Termini, che è appunto una canzone del disco, nasce perché per tanto tempo ho frequentato quella stazione, fino all’anno scorso partivo continuamente e la stazione era il luogo dove ogni venerdì mi trovavo per andare a trovare mio figlio che vive a Firenze oppure per andare a Bologna. Spesso mi chiedevo che pensieri facessero le altre persone intorno a me che viaggiavano e andavano chissà dove. A Bologna ho dedicato “San Vitale”, al numero 58 frequentavo una casa che poi è diventata una canzone. Mi sembrava la città più bella del mondo e l’ho amata fin da subito.

Italia Touch è il titolo del tuo secondo album, il titolo può sembrare slegato dai brani ma in realtà è frutto di contaminazioni di vari mondi…
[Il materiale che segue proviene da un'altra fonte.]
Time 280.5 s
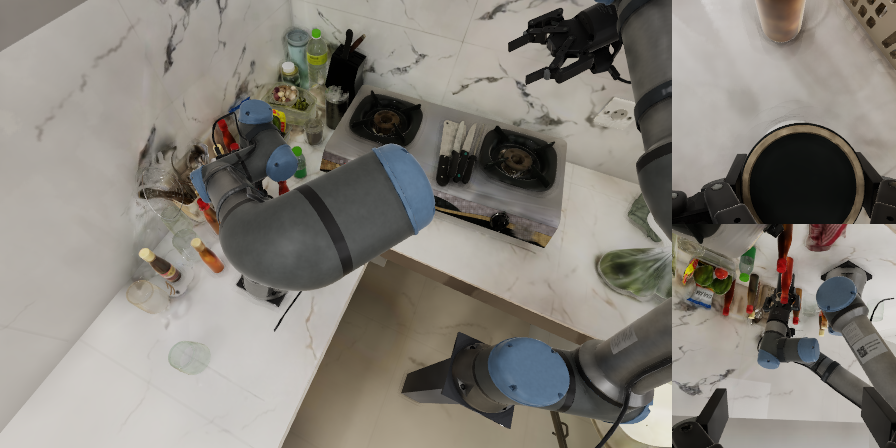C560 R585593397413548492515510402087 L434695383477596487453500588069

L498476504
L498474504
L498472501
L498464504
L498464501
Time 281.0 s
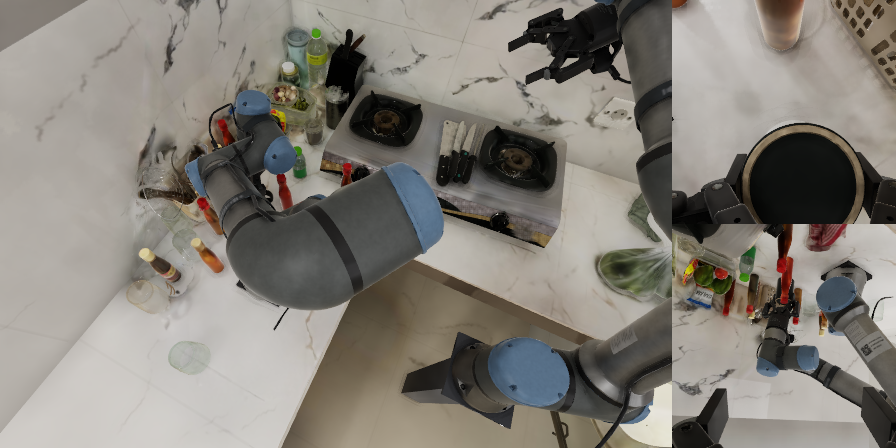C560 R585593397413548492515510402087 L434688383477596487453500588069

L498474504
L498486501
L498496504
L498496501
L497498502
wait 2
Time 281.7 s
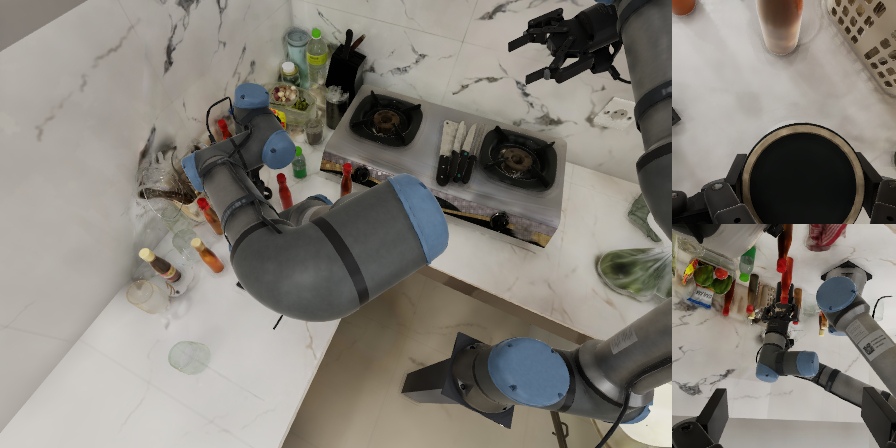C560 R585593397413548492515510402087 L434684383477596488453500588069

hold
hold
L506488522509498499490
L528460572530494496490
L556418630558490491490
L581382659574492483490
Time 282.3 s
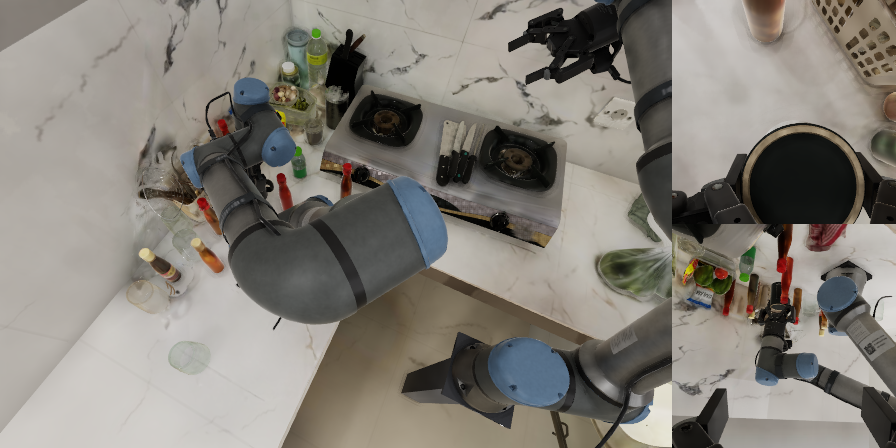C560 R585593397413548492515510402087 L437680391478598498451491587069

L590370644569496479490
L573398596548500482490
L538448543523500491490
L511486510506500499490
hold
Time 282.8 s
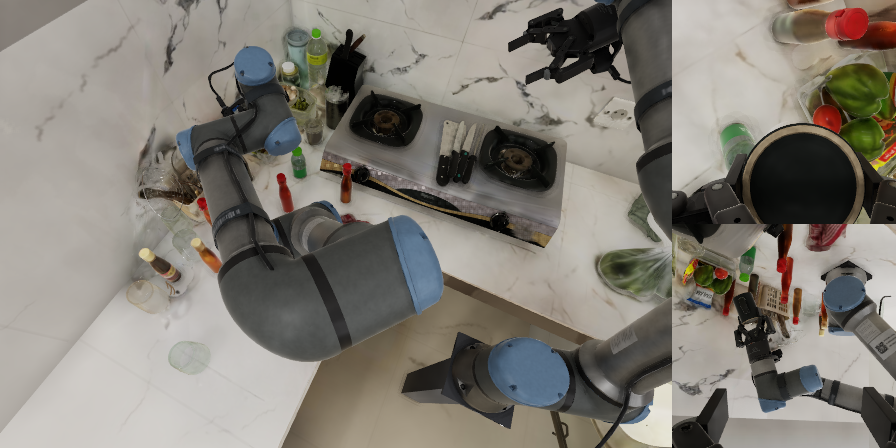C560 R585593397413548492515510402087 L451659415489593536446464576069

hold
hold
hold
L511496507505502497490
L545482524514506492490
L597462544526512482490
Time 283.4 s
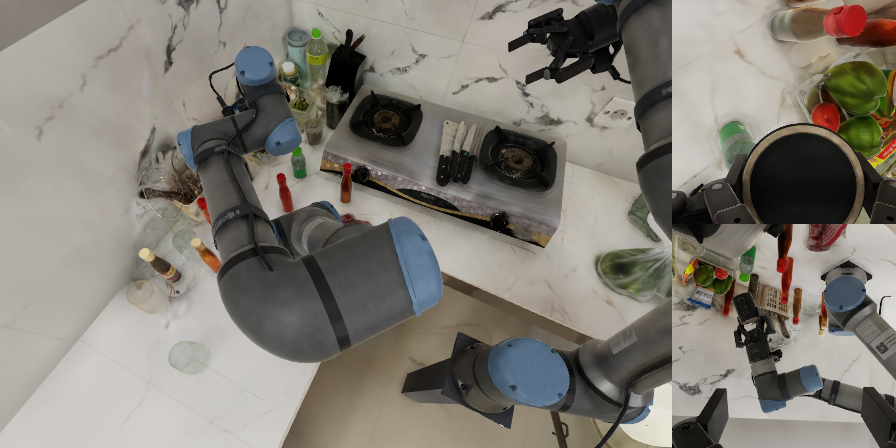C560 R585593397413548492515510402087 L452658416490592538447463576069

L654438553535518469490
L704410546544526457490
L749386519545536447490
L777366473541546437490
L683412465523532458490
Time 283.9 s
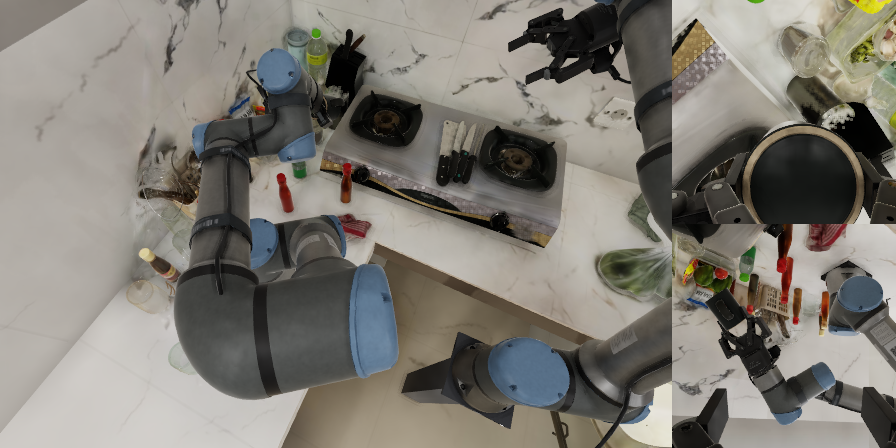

In realtà stavo pensando a quale titolo dare a questo disco è mi è balzato così all’istante, è come se l’avessi visto. Mi piace mischiare i mondi tra di loro, i testi. Questo disco può parlare anche di un sentimento universale, quello di sentirsi italiani. Mi sono sentito molto libero perché è nato dopo momenti di solitudini, di dispiaceri e di abbandoni. La risposta è stata negli incontri psicoanalitici con Pietro Paroletti. Andavamo in questo studio in provincia di Roma e lì passavamo i pomeriggi in maniera molto rilassata. I nostri ritmi erano lenti e abbiamo usato i suoni che volevo secondo il mio gusto, mi sono sentito libero di esplorare la mia strada.

Foto di Victoria Torresi
Parliamo di Fika Futura

Quel pezzo è nato nella metro di Roma. Ero in ritardo e volevo vedere la mostra di Marina Abramovic. Un po’ mi sono ispirato a lei ma anche ad un libello che c’era negli anni 80-90 che avevo letto. Era un opuscolo cyber femminista con una serie di vademecum e comportamenti da avere. Quindi memore di quel periodo, ho dato a questa canzone un titolo provocatorio e ironico.

Supererò è invece dedicata a tuo figlio…

Quando ho scritto questa canzone, mi sarebbe piaciuta cantarla in dialetto napoletano perché gli accordi ricordavano un po’ qualcosa di Pino Daniele. Poi i miei amici napoletani mi hanno detto che non era il caso e l’ho riadattata. Di sicuro è nata in un periodo per me di grande sofferenza, è un brano intimo e liberatorio. Parla di un bimbo supereroe che mi salva, però la distanza e la separazione mi hanno portato a dire quello che poi dico nel testo…

Mare è invece dedicata a tuo padre…

Voglio in primis dire che mio padre è vivo (ride, ndr). Probabilmente mi ha maledetto dopo aver ascoltato questa canzone. Comunque inizialmente nella bara avevo messo mio nonno, che poi è un’immagine che realmente ho vissuto. Le immagini sono volutamente pensate per saltare da un posto all’altro, è stata una canzone molto sofferta anche questa, difficile da suonare anche.

Foto di Victoria Torresi
Passiamo al video di Geranio che è stato anche scelto da SeeYouSound di Torino ed è nato dalla collaborazione con Marco Santi. Come vi siete incontrati?

Marco Santi è il regista del video, la collaborazione è nata perché io mi sono invaghito del suo modo di lavorare e l’ho contattato sul web. Termini è il backstage del video di Geranio, le idee sono nate in maniera naturale. Volevo che fosse qualcosa di diverso dal solito video musicale ed è venuto fuori un corto vero e proprio. Poi le idee di grafiche vengono dalla direzione artistica di Stefano Bazzano, noi parliamo la stessa lingua.

Il tuo è stato un ritorno d’impatto anche rispetto al disco precedente uscito un po’ di tempo fa. Quali erano le tue aspettative e i tuoi timori?

Non ho avuto timori, non ho mai smesso di scrivere canzoni. Nella mia vita sono successe diverse cose e ho vissuto questi anni facendomi le spalle più larghe, ho lavorato per fare un disco che piacesse per prima cosa a me, che fosse libero da ogni tipo di moda, di sigarette, di telefoni.

Di sicuro il tuo album arriva diretto e sincero, come sei tu…

Ai posteri l’ardua sentenza! Io sono molto sereno, dopo aver vissuto tante cose e aver fatto anche un percorso di analisi per ritrovare una mia adrenalina emotiva, ho scritto questo disco. Concludo dicendo che la musica che faccio è quello che sono come persona, non ho voluto mai snaturarmi e sono rimasto fedele a me stesso.